No Brasil, o bicameralismo federal é exercido pela Câmara dos Deputados e pelo Senado Federal, com princípios de representação distintos. A Câmara é organizada segundo a representação populacional (em circunscrições estaduais) e o Senado segundo a representação igualitária das unidades da Federação. No caso do Senado, são três representantes por unidade da federação. No caso da Câmara dos Deputados, o número de representantes é definido proporcionalmente à população, com dois limites constitucionais: mínimo de 8 e máximo de 70 por unidade da Federação (inclui o Distrito Federal). A distribuição exata é fixada por lei e operacionalizada a cada ciclo censitário (na prática, a partir dos dados populacionais). O caso brasileiro é identificado como um bicameralismo “forte”, marcado por graus elevados de simetria (ambas as casas participam de forma decisiva da produção legislativa) e de incongruência (as diferenças de base representativa e incentivos eleitorais tendem a produzir composições partidárias e maiorias distintas entre as câmaras). Nesse desenho, os resultados legislativos dependem de mecanismos de coordenação intercameral (tramitação sucessiva e resolução de divergências), o que pode tanto elevar custos de transação e ampliar pontos de veto quanto induzir barganhas e acomodação entre arenas representativas diferentes, variando conforme o tipo de matéria e o contexto político.
História e desenvolvimento
No Império do Brasil, a Constituição de 1824 instituiu uma Assembleia Geral bicameral, instalada em 6 de maio de 1826, composta por uma Câmara dos Deputados e um Senado. Nesse arranjo, os deputados eram eleitos para legislaturas de quatro anos, enquanto os senadores tinham mandato vitalício, o que conferia ao sistema uma assimetria temporal entre câmara baixa e câmara alta. Com a Proclamação da República (1889) e a Constituição de 1891, o Legislativo federal manteve a forma bicameral sob a denominação de Congresso Nacional, agora reconfigurado em chave federativa e eletiva: os senadores passaram a ter mandato de nove anos, com renovação periódica, e os deputados passaram a ser eleitos para mandatos de quatro anos, consolidando a distinção entre representação territorial no Senado e representação populacional na Câmara.

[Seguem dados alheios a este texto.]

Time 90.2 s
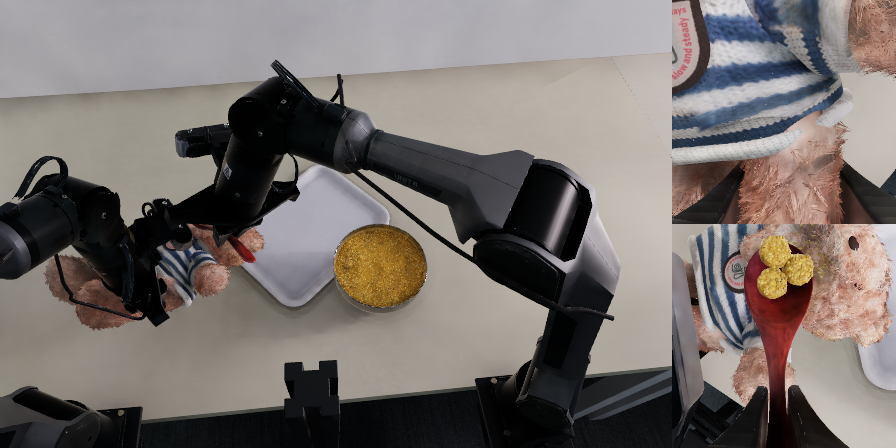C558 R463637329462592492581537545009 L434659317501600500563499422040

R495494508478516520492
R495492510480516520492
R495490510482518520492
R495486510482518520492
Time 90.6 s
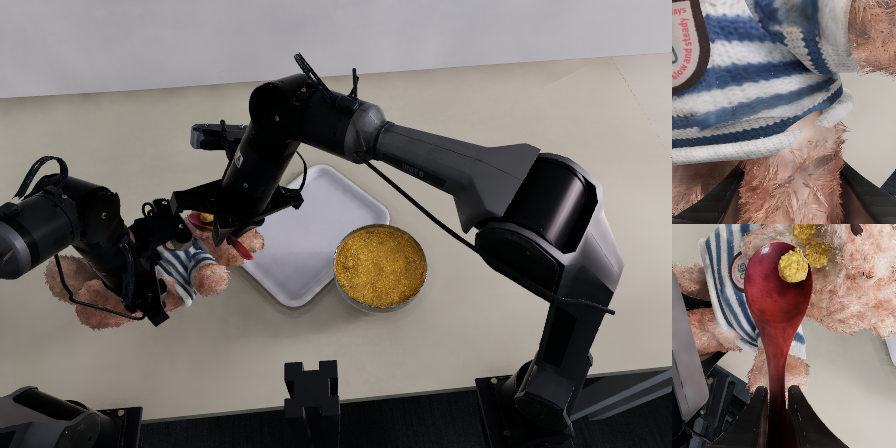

As diferenças mais relevantes entre os países latino-americanos concentram-se em dois eixos. Primeiro, no grau de incongruência institucional: Argentina, Brasil e Chile combinam múltiplos mecanismos de diferenciação (mandatos mais longos, renovação escalonada, idade mínima mais elevada, tamanhos bastante distintos), ao passo que Paraguai e República Dominicana apresentam menor distanciamento estrutural entre as câmaras. Segundo, nos mecanismos de resolução de conflitos inter-câmaras: alguns países adotam o sistema de tramitação sucessiva em versão mais simétrica (Argentina, México), outros recorrem a comissões mistas (Chile, Colômbia) e há casos em que a decisão final pode ocorrer em sessão conjunta, produzindo graus distintos de assimetria (Bolívia, Uruguai). Ainda assim, no conjunto regional, predominam bicameralismos classificados como fortes ou quase fortes, sobretudo quando comparados a experiências unitárias europeias, o que aproxima o modelo latino-americano de uma lógica de veto institucional forte no interior de regimes presidencialistas.